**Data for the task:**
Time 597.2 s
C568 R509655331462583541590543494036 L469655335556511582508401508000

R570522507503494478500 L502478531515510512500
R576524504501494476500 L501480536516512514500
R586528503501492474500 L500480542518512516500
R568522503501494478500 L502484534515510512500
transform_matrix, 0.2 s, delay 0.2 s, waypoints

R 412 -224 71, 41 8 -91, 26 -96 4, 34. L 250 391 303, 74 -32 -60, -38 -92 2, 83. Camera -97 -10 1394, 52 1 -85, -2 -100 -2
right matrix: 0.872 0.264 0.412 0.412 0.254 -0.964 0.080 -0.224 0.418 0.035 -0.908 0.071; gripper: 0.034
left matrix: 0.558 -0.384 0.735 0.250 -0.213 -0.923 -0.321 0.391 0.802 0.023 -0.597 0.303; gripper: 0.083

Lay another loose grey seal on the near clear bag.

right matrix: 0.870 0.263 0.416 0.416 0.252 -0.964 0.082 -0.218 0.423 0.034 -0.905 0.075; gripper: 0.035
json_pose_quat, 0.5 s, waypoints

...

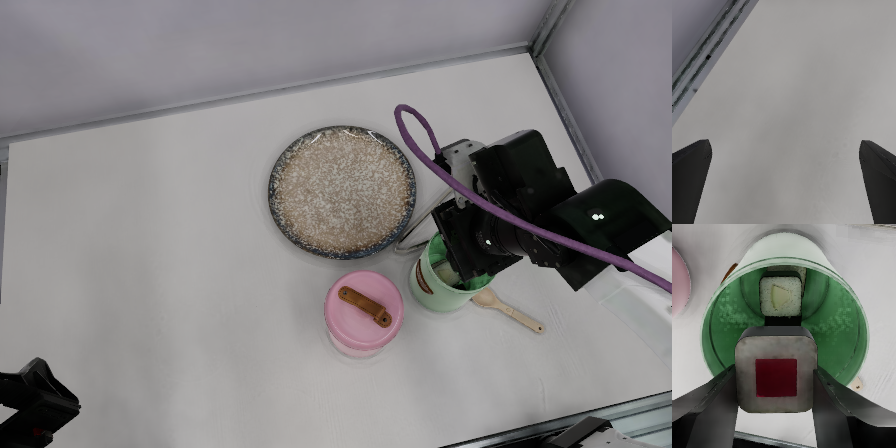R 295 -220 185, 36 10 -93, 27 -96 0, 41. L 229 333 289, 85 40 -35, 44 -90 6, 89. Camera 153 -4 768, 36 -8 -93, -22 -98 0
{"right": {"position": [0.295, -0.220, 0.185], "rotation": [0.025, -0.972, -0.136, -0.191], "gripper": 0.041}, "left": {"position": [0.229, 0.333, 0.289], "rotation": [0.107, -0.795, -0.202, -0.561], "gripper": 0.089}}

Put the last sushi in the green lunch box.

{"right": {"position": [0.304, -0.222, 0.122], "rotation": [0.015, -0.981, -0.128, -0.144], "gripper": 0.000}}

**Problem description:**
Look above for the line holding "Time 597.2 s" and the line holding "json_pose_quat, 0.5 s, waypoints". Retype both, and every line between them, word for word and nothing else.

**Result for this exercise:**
Time 597.2 s
C568 R509655331462583541590543494036 L469655335556511582508401508000

R570522507503494478500 L502478531515510512500
R576524504501494476500 L501480536516512514500
R586528503501492474500 L500480542518512516500
R568522503501494478500 L502484534515510512500
transform_matrix, 0.2 s, delay 0.2 s, waypoints

R 412 -224 71, 41 8 -91, 26 -96 4, 34. L 250 391 303, 74 -32 -60, -38 -92 2, 83. Camera -97 -10 1394, 52 1 -85, -2 -100 -2
right matrix: 0.872 0.264 0.412 0.412 0.254 -0.964 0.080 -0.224 0.418 0.035 -0.908 0.071; gripper: 0.034
left matrix: 0.558 -0.384 0.735 0.250 -0.213 -0.923 -0.321 0.391 0.802 0.023 -0.597 0.303; gripper: 0.083

Lay another loose grey seal on the near clear bag.

right matrix: 0.870 0.263 0.416 0.416 0.252 -0.964 0.082 -0.218 0.423 0.034 -0.905 0.075; gripper: 0.035
json_pose_quat, 0.5 s, waypoints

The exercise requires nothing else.